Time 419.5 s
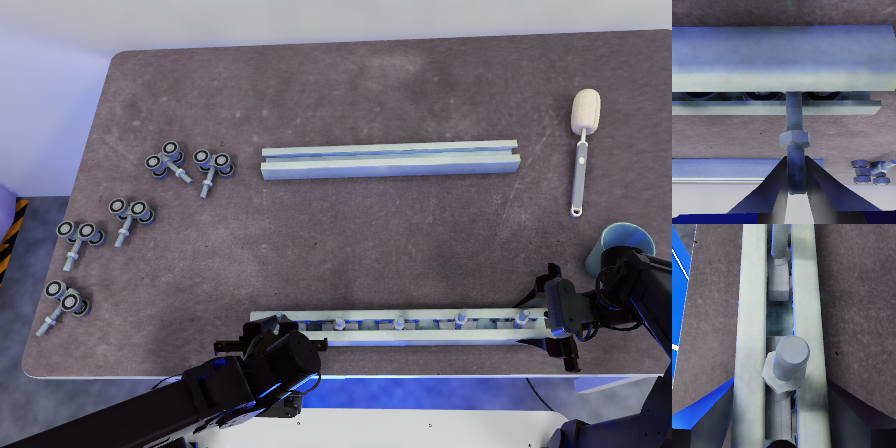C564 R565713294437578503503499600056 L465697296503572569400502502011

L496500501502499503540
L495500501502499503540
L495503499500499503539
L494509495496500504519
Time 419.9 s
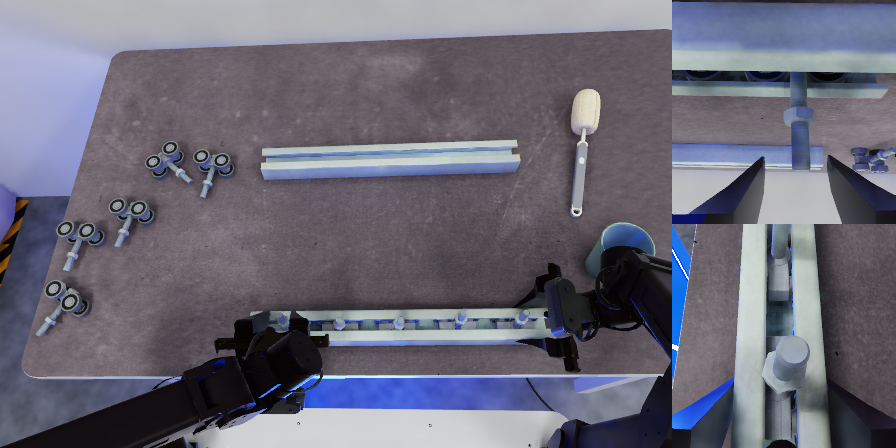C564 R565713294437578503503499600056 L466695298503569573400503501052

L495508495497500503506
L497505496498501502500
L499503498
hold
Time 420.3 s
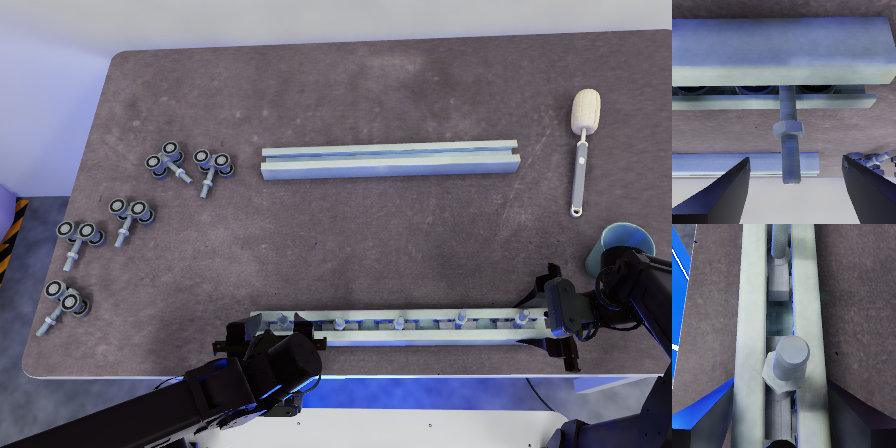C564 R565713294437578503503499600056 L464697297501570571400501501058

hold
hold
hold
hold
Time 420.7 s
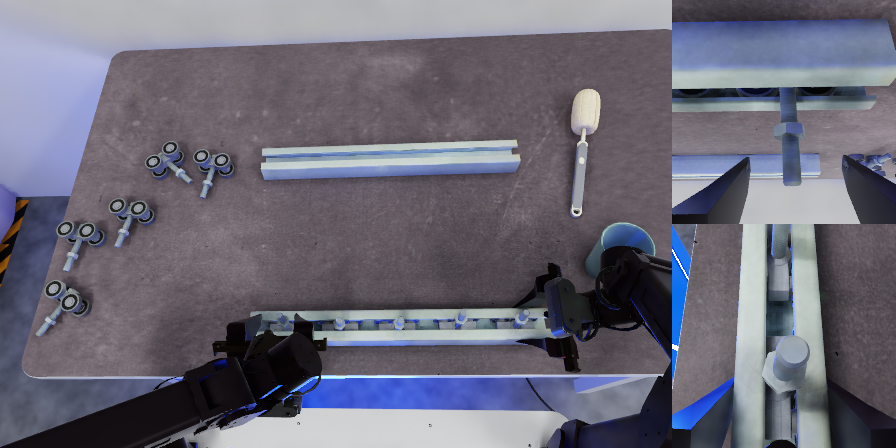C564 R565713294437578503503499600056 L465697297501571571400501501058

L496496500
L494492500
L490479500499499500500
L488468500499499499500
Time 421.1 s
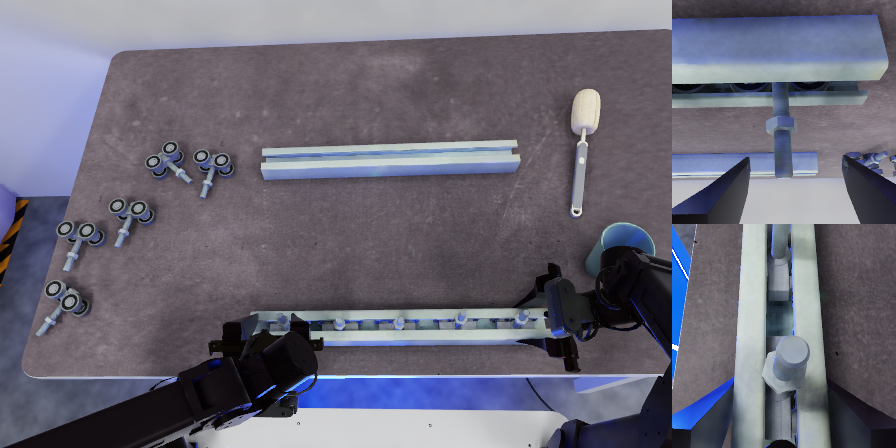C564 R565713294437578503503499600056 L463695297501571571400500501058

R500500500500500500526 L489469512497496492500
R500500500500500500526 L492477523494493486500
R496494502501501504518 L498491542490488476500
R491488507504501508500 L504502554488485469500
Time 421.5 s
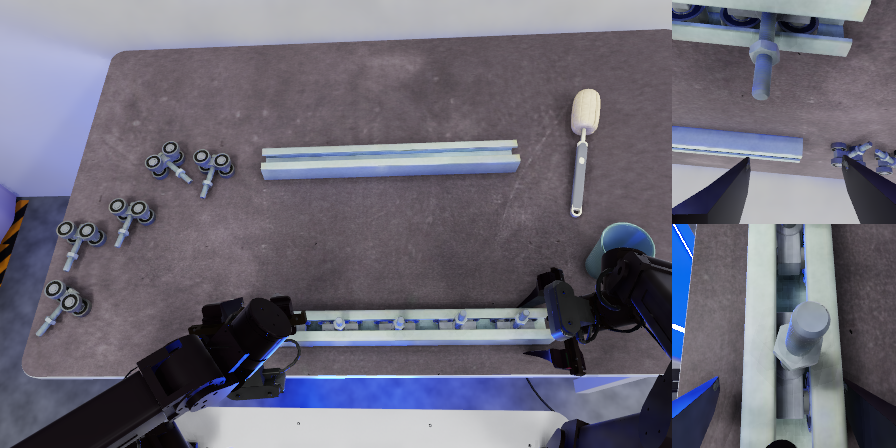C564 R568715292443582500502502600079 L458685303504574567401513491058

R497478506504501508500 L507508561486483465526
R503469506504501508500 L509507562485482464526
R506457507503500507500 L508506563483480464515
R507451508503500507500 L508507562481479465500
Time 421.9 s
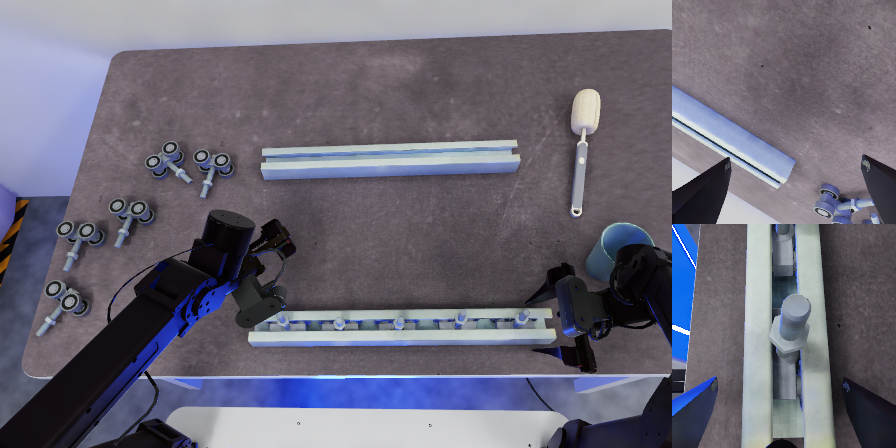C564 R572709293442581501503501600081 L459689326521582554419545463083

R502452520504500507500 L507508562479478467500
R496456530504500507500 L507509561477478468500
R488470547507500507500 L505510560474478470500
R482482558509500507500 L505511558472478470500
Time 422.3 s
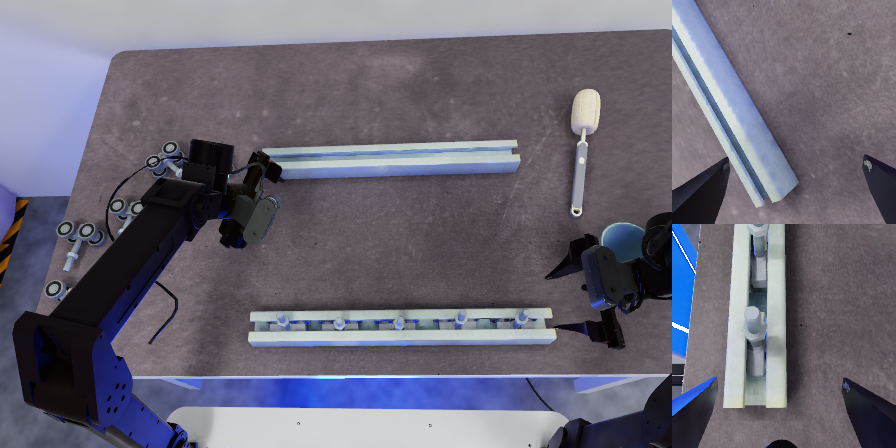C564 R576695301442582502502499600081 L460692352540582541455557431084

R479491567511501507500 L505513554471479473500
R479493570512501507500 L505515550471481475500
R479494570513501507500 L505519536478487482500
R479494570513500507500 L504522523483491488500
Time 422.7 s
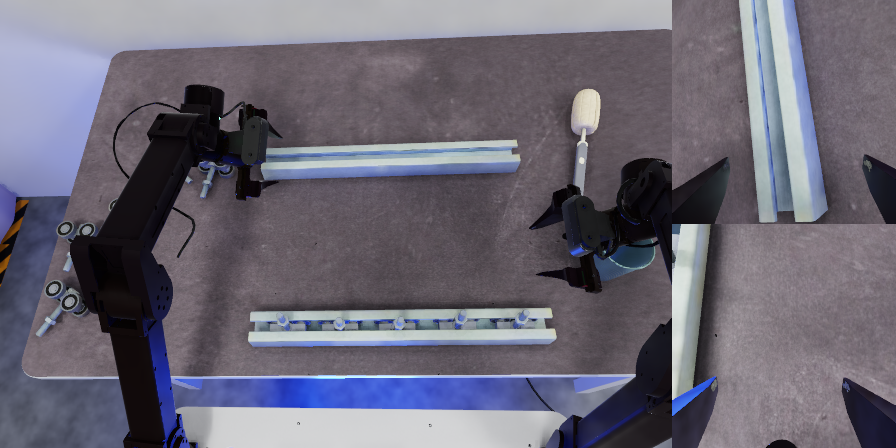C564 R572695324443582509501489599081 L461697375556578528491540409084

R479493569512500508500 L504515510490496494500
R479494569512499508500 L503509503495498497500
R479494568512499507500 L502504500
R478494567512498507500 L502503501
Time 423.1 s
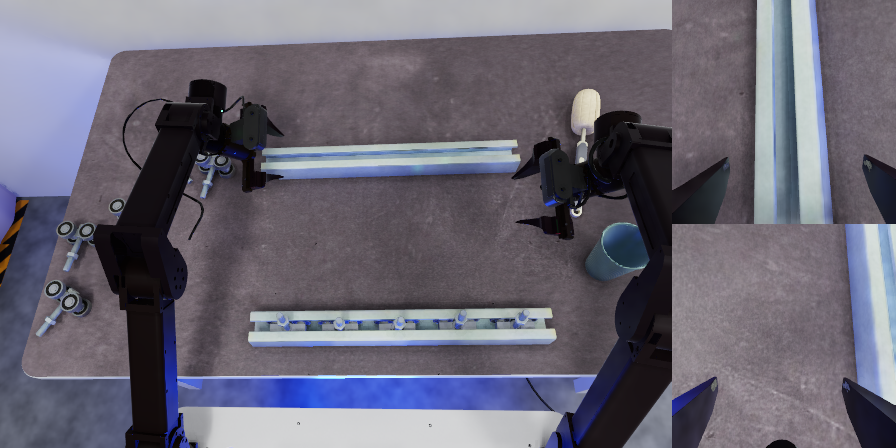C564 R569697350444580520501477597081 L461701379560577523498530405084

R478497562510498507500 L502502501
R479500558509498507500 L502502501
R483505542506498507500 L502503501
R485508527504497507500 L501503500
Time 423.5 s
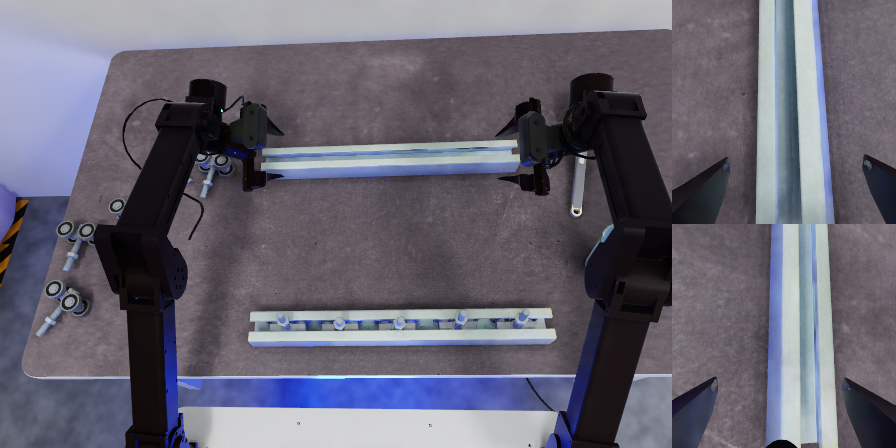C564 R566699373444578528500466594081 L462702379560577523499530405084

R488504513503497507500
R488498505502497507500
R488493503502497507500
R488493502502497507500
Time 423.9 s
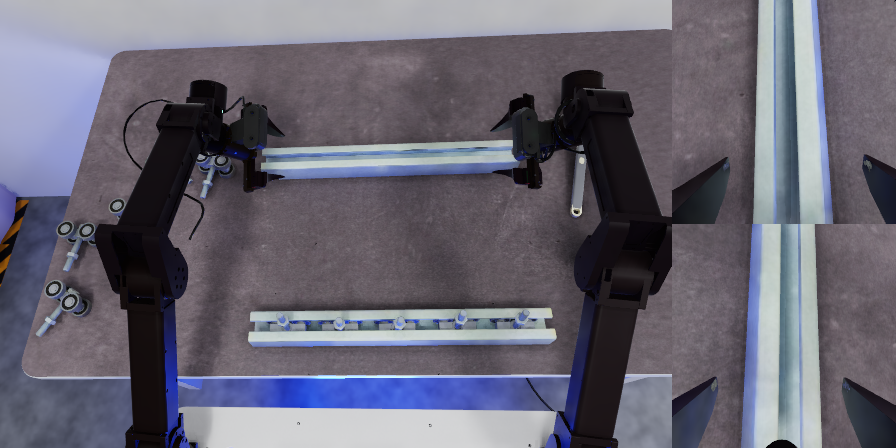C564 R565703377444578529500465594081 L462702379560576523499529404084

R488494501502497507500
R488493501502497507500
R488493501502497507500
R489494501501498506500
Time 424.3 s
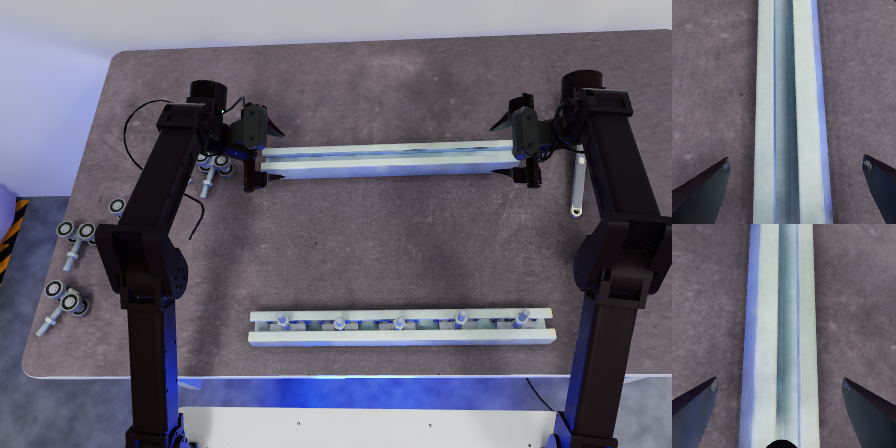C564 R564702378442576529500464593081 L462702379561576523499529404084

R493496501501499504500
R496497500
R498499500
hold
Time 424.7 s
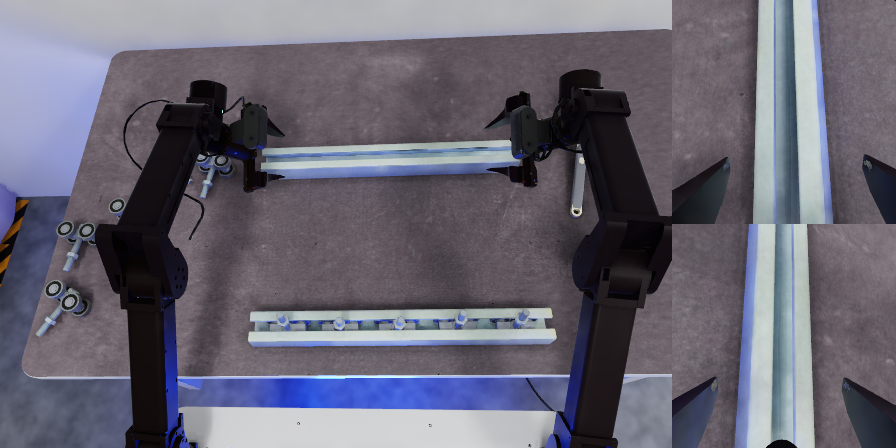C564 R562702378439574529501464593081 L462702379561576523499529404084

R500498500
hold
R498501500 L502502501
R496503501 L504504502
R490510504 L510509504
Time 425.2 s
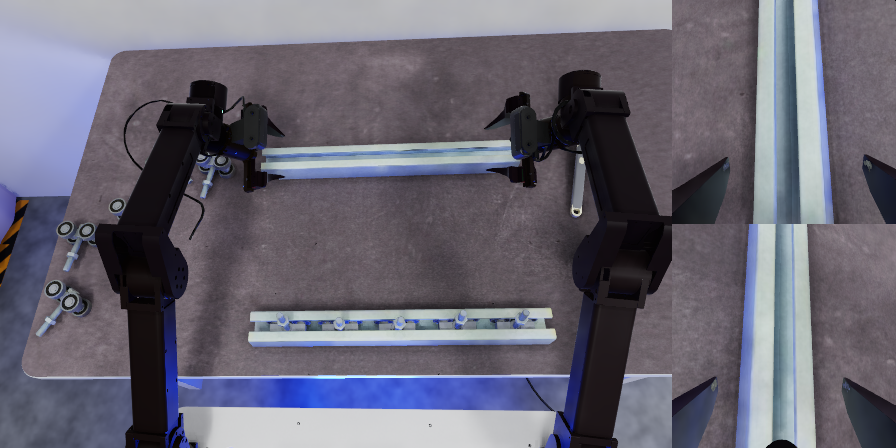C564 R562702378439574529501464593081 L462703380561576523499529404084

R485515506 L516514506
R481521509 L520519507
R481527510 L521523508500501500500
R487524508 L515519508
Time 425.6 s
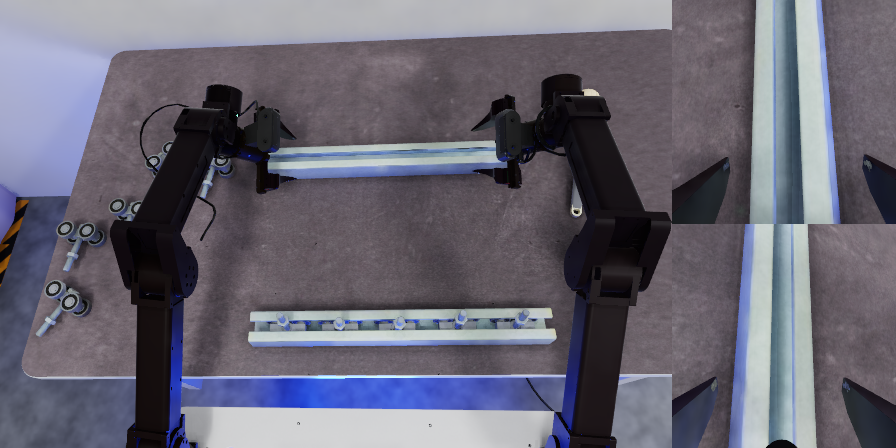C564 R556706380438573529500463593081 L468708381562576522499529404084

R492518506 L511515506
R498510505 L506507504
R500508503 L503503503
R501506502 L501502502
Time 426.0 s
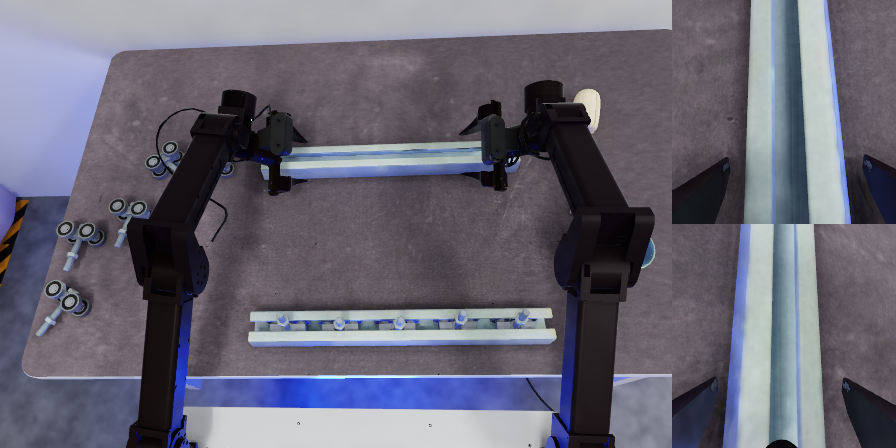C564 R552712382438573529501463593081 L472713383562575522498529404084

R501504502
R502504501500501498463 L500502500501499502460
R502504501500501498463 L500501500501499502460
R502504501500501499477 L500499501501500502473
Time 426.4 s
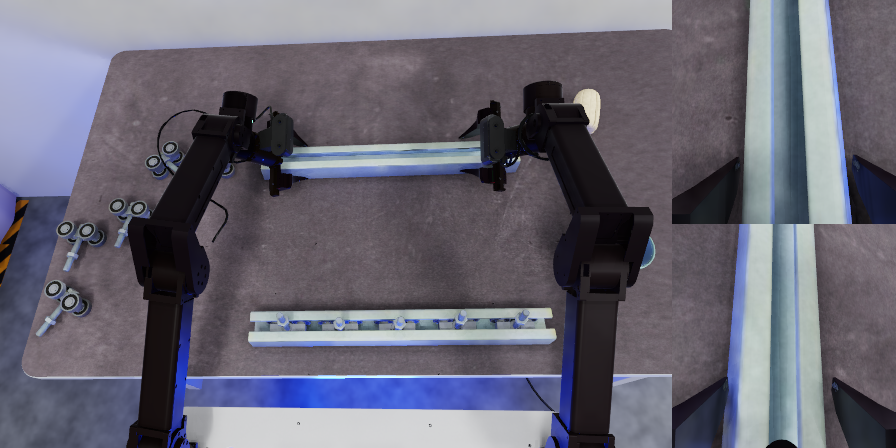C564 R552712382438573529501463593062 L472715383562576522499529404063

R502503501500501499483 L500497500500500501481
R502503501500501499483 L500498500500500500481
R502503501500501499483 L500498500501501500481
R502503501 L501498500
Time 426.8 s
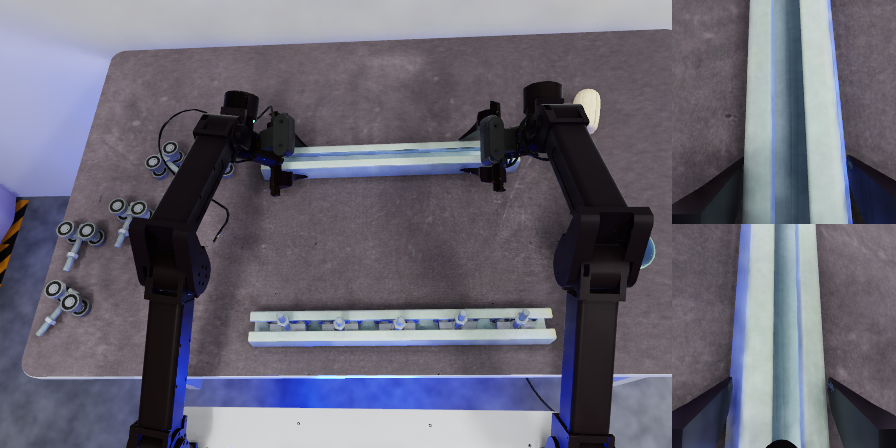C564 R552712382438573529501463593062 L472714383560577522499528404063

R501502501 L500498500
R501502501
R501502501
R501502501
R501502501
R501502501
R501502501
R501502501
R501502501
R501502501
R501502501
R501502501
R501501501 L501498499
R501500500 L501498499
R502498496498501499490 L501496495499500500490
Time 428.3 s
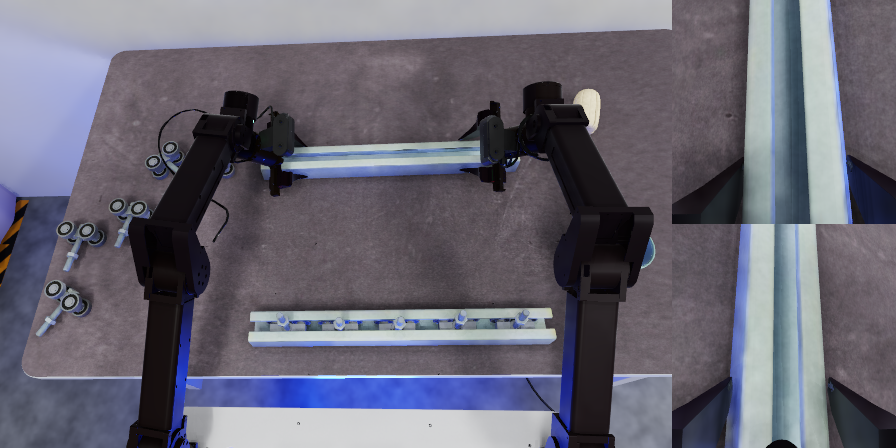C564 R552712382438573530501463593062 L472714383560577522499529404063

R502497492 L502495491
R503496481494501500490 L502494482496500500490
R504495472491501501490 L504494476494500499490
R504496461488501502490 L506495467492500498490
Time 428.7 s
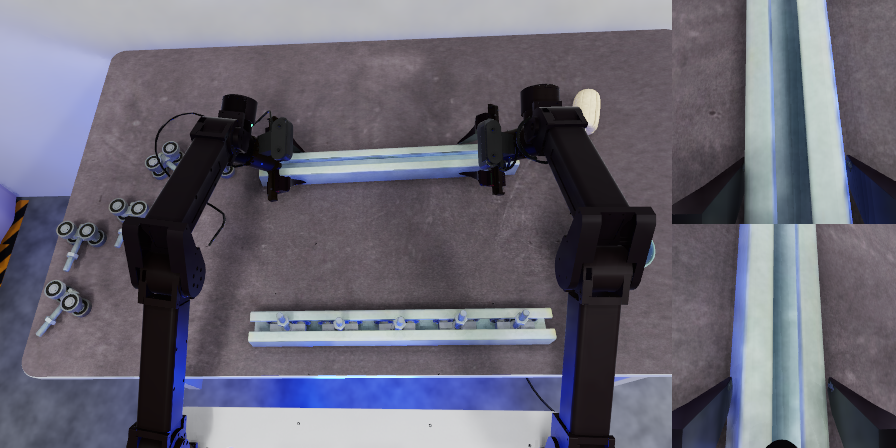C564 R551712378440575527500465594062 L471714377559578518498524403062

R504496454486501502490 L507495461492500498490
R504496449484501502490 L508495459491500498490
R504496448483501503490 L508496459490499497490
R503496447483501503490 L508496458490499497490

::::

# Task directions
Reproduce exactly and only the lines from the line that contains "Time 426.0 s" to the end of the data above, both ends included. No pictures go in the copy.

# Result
Time 426.0 s
C564 R552712382438573529501463593081 L472713383562575522498529404084

R501504502
R502504501500501498463 L500502500501499502460
R502504501500501498463 L500501500501499502460
R502504501500501499477 L500499501501500502473
Time 426.4 s
C564 R552712382438573529501463593062 L472715383562576522499529404063

R502503501500501499483 L500497500500500501481
R502503501500501499483 L500498500500500500481
R502503501500501499483 L500498500501501500481
R502503501 L501498500
Time 426.8 s
C564 R552712382438573529501463593062 L472714383560577522499528404063

R501502501 L500498500
R501502501
R501502501
R501502501
R501502501
R501502501
R501502501
R501502501
R501502501
R501502501
R501502501
R501502501
R501501501 L501498499
R501500500 L501498499
R502498496498501499490 L501496495499500500490
Time 428.3 s
C564 R552712382438573530501463593062 L472714383560577522499529404063

R502497492 L502495491
R503496481494501500490 L502494482496500500490
R504495472491501501490 L504494476494500499490
R504496461488501502490 L506495467492500498490
Time 428.7 s
C564 R551712378440575527500465594062 L471714377559578518498524403062

R504496454486501502490 L507495461492500498490
R504496449484501502490 L508495459491500498490
R504496448483501503490 L508496459490499497490
R503496447483501503490 L508496458490499497490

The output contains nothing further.